『僕だけがいない街』(第1~4話)(TVアニメ)

 ニコニコ生放送(タイムシフト)にて鑑賞。

  • 主人公の藤沼悟は、アルバイトをしながらマンガ家を目指す冴えない29才の青年だが、一つだけ特殊能力を持っていた。それは「リバイバル」というタイムリープ能力で、周囲の人間に何か悪いことが起こると、勝手に数分程度時間が戻るというものだった。藤沼はそれを利用して何度も人助けをしてきたが、自分にとってはどちらかといえば損になることの方が多かった。そんなある日、ひょんなことから故郷の北海道から出てきて藤沼のアパートに住み込んでいた彼の母佐知子が、何者かに刺殺されるという事件が起こる。するとリバイバル能力が発動し、気づくと藤沼は小学生時代に戻っていた。時は昭和63年2月、所は北海道。藤沼は戸惑いながらも小学5年生としての生活を始める。ところで記憶によると、この年の3月にはこの地区で誘拐事件が発生し、同級生の雛月加代と杉田広美が誘拐後殺害されるのであった。加代は藤沼がひそかに思いを寄せていた女子で、事件後、彼女を救うことができなかったことを藤沼は深く後悔した。またその犯人として以前より小学生の藤沼の遊び相手をしてくれていた近所の青年「ユウキさん」が逮捕され、後に彼は死刑判決を受けることになるのだが、藤沼には彼が真犯人とは思えなかった。それを思い出した藤沼は、誘拐事件の発生を防ぐため、親から虐待を受けていた加代を救うことで彼女と親しくなり、事件の発生日には彼女を誘拐場所である近所の公園から遠ざけておくようにすることに成功する。
     気になるのは、リバイバルでこの時代に飛ばされたところからすると、誘拐事件と母の殺害に何か関係があるのかということである。
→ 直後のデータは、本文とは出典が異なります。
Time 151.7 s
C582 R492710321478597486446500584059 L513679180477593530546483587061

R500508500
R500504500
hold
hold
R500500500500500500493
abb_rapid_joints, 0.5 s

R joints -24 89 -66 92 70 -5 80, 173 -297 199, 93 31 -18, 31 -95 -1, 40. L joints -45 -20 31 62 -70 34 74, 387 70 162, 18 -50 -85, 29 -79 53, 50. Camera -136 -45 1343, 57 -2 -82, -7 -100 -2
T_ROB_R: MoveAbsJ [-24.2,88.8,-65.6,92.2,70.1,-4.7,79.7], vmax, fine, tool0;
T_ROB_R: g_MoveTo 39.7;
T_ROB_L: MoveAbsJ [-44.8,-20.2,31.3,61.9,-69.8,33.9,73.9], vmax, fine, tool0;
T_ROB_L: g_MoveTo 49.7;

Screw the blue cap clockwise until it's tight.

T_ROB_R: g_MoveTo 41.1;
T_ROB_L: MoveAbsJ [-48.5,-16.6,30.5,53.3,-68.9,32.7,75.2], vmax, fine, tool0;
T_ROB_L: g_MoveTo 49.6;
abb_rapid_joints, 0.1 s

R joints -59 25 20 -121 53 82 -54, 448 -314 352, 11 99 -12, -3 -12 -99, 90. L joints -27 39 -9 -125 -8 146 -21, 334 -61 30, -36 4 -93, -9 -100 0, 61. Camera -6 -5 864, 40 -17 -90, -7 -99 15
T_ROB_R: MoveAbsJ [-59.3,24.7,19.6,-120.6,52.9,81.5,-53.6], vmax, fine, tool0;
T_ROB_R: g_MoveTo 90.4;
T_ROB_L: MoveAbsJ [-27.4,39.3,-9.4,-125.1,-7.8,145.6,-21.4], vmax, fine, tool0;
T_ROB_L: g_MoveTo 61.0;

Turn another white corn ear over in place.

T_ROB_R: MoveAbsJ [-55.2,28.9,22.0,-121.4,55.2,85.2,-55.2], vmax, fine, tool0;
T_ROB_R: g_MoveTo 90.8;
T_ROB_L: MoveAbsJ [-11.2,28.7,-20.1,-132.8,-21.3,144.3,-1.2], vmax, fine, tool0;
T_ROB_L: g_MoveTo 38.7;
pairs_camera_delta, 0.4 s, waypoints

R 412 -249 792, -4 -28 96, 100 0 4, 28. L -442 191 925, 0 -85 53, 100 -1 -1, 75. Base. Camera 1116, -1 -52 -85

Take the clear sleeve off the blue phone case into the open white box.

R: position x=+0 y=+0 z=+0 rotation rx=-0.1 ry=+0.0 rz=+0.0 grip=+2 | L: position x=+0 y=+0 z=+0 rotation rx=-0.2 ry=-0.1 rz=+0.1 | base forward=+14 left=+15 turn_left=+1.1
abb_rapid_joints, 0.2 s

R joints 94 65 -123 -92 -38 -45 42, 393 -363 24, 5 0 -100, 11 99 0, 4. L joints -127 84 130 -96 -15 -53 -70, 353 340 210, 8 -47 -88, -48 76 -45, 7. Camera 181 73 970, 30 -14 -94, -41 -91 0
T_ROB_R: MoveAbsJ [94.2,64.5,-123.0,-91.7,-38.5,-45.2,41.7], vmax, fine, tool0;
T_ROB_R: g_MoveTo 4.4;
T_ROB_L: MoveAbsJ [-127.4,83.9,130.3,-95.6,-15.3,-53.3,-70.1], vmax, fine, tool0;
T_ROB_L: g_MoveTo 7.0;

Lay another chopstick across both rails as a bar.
果たして、ここからどうにかして佐知子の殺害を防ぐことはできるのか。そして差し当たり、藤沼は加代の誘拐を防ぐことができるのか。
  • 『ヤングエース』連載中のマンガが原作のノイタミナ枠アニメ。普段TVアニメは見ないのだが、『時をかける少女』の助監督の伊藤智彦氏が監督、同作「公式ブログの中の人」が原作協力(って何?)で、また世評も上々とのことで、珍しく鑑賞してみた次第。そして話のジャンルはまたもタイムリープものである。演出はやはり細田守の影響が強い。ノイタミナ枠だし、原作は青年誌のマンガだから、話も演出も、一応大人の鑑賞に堪えるものにはなっていると思う。
  • この話についてロマン(娯楽)要素の面からいうと、青年誌のマンガということもあって、この4話までの範囲で云えば、「小学生時代に戻って初恋のあの子とやり直したい」という願望を実現する、というような話になっている。なんとなくギャルゲーっぽい展開ではあるのだが、加代が親から虐待を受けていたことを奇貨として(?)、加代の信頼を得ていく過程が丁寧に描かれていて、その点はそれなりによく出来ていると思う。
  • ただ、概して話がダレがちである。これはサスペンスの作り方がいまいちだからで、その原因はほぼ犯人側の情報を伏せすぎているということに尽きる。サスペンスでは、犯人の身元を伏せるにしても、語り手ないしその仲間が狙われていて喫緊の脅威(パトス)の下にあるということは早い段階で明確に示さねばならぬ。そしてその後の主人公の行為は、何をするにしても、この脅威を防ぐことに関連していなければならない。ここから話が外れたとたんに観客は退屈を始める。
  • また、主人公の動機が強い倫理的信念に基づいていないのも気になる。どちらかといえば主人公が事件を防ごうとしているのは母親や恋人への愛情からだが、それは自分の都合に属する動機である。それでも殺人という非道な行為を防ぐのは矯正的正義にかなうといいたいところだが、そういえるのはその具体的ケースにおける殺人が正しくない行為であった場合に限る。前述したこととも関係するけれども、犯人の動機が明らかでないので、今回の殺人が正しくないのかどうかは現時点でなんとも言えないのである。一般論として、ここまでの展開における主人公のように、単に社会規範に忠実だというのは、社会に対するローヤリティの問題であって、その行為は立派というよりなんだか小市民的に見えるのである。信念に従って行動してはじめてその行為は倫理的に立派な行為となる。
     こういう状態で主人公の行為が成功した場合、観客は、脅威が取り除かれてほっとするには違いないが、主人公の行為をほめたたえようという気にはあまりならないのである。すべてのドラマのテーマは、究極的には誰のどの行為を褒め、誰のどの行為を弾劾するかなのであって、これが明らかにならないと、いつまでたっても話が終わらない。
     『時をかける少女』の成功の一因は、それが恋愛そのものというより、恋愛における倫理をテーマとしたからである。